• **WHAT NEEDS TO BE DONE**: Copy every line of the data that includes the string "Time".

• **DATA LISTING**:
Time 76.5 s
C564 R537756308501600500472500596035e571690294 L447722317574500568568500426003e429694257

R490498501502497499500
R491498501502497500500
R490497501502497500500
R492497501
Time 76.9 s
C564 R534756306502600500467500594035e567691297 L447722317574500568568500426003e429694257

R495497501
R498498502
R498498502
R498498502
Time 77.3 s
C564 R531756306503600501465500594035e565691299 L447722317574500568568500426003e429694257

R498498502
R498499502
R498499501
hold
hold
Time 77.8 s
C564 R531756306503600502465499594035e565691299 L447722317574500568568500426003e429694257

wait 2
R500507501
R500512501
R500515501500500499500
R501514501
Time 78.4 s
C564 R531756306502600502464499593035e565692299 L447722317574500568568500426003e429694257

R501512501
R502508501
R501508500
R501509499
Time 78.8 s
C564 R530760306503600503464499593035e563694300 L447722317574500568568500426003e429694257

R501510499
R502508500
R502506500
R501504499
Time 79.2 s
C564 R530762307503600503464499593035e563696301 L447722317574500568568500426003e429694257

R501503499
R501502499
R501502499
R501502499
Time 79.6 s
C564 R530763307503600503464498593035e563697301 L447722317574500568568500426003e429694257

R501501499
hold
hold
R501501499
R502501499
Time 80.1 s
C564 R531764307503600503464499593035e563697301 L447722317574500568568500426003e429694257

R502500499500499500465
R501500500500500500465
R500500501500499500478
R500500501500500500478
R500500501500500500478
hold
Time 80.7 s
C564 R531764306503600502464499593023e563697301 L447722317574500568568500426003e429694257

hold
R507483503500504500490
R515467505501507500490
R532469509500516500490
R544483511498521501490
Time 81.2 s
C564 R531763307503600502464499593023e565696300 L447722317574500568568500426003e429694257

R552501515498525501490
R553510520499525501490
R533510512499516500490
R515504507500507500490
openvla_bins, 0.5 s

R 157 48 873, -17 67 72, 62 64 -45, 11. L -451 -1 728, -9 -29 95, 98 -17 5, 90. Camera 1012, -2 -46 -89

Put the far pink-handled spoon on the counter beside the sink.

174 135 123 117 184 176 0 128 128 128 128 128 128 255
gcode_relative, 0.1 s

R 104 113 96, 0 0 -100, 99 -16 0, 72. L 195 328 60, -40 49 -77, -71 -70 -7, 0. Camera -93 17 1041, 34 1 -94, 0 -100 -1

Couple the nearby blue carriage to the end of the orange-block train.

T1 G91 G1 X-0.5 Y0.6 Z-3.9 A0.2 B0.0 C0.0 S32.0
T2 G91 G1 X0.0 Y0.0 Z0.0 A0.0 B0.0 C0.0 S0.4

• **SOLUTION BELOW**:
Time 76.5 s
Time 76.9 s
Time 77.3 s
Time 77.8 s
Time 78.4 s
Time 78.8 s
Time 79.2 s
Time 79.6 s
Time 80.1 s
Time 80.7 s
Time 81.2 s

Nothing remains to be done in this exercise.